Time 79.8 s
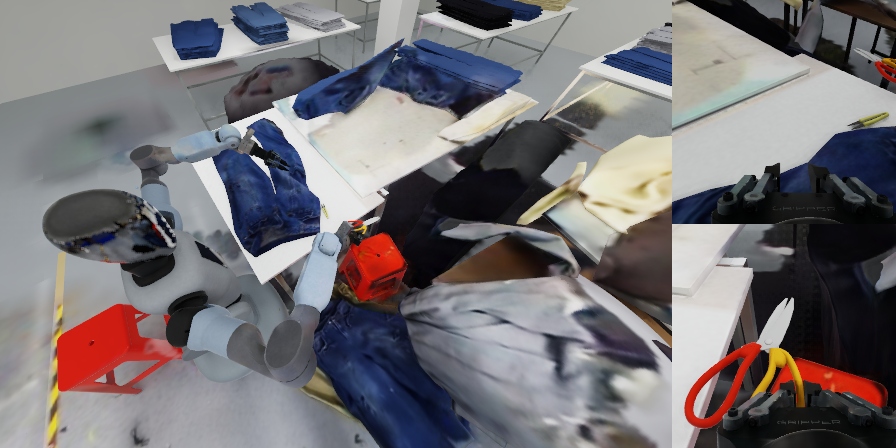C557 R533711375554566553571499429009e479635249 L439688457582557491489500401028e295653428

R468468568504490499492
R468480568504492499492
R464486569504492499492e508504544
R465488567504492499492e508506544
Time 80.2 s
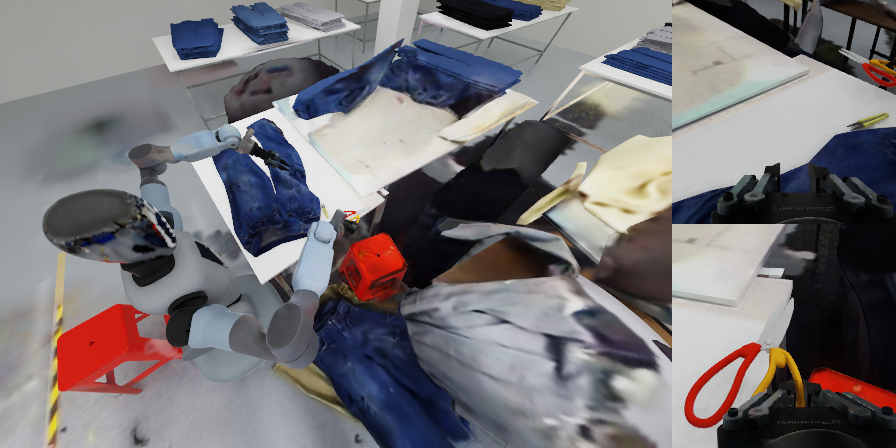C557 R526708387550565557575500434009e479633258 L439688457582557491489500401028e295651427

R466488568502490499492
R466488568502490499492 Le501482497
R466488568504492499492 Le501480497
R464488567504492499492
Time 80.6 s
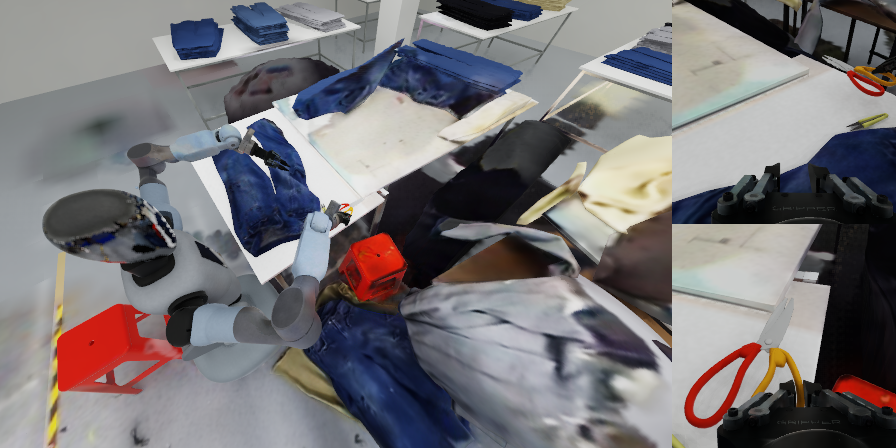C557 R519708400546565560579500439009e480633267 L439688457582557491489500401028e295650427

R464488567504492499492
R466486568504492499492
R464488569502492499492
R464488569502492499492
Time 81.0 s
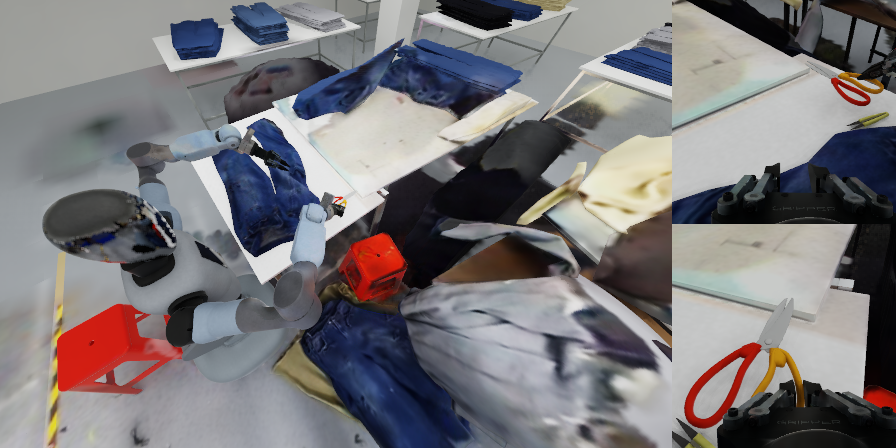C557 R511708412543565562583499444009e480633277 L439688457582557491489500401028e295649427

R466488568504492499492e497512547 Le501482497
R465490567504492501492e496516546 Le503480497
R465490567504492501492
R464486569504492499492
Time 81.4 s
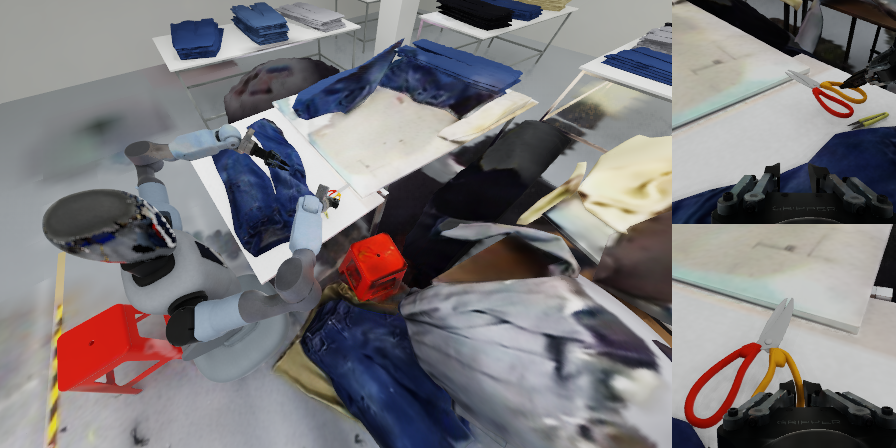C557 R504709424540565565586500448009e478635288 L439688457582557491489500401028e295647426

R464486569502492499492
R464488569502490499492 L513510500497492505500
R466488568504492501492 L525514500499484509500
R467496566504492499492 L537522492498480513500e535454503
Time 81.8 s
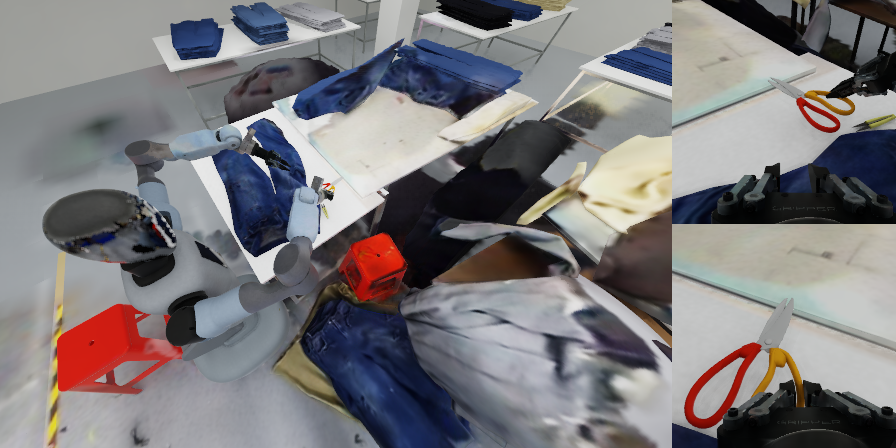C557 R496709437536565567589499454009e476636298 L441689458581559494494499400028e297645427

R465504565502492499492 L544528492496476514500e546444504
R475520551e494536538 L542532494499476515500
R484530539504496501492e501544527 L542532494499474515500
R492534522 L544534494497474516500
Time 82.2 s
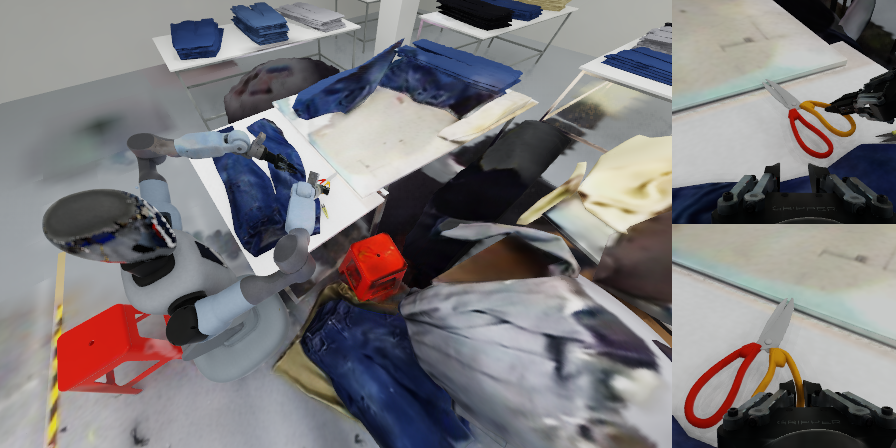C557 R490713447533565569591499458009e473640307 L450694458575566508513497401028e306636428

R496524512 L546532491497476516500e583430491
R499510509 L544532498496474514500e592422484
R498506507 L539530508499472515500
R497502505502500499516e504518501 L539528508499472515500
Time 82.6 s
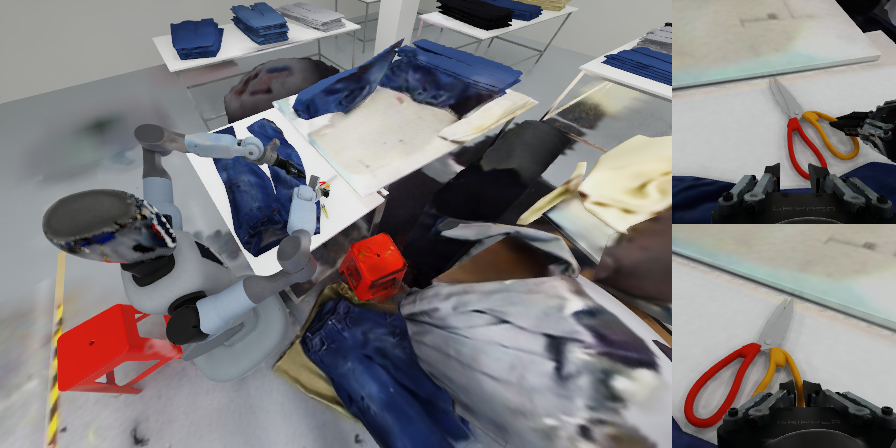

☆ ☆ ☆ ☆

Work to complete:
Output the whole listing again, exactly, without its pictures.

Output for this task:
Time 79.8 s
C557 R533711375554566553571499429009e479635249 L439688457582557491489500401028e295653428

R468468568504490499492
R468480568504492499492
R464486569504492499492e508504544
R465488567504492499492e508506544
Time 80.2 s
C557 R526708387550565557575500434009e479633258 L439688457582557491489500401028e295651427

R466488568502490499492
R466488568502490499492 Le501482497
R466488568504492499492 Le501480497
R464488567504492499492
Time 80.6 s
C557 R519708400546565560579500439009e480633267 L439688457582557491489500401028e295650427

R464488567504492499492
R466486568504492499492
R464488569502492499492
R464488569502492499492
Time 81.0 s
C557 R511708412543565562583499444009e480633277 L439688457582557491489500401028e295649427

R466488568504492499492e497512547 Le501482497
R465490567504492501492e496516546 Le503480497
R465490567504492501492
R464486569504492499492
Time 81.4 s
C557 R504709424540565565586500448009e478635288 L439688457582557491489500401028e295647426

R464486569502492499492
R464488569502490499492 L513510500497492505500
R466488568504492501492 L525514500499484509500
R467496566504492499492 L537522492498480513500e535454503
Time 81.8 s
C557 R496709437536565567589499454009e476636298 L441689458581559494494499400028e297645427

R465504565502492499492 L544528492496476514500e546444504
R475520551e494536538 L542532494499476515500
R484530539504496501492e501544527 L542532494499474515500
R492534522 L544534494497474516500
Time 82.2 s
C557 R490713447533565569591499458009e473640307 L450694458575566508513497401028e306636428

R496524512 L546532491497476516500e583430491
R499510509 L544532498496474514500e592422484
R498506507 L539530508499472515500
R497502505502500499516e504518501 L539528508499472515500
Time 82.6 s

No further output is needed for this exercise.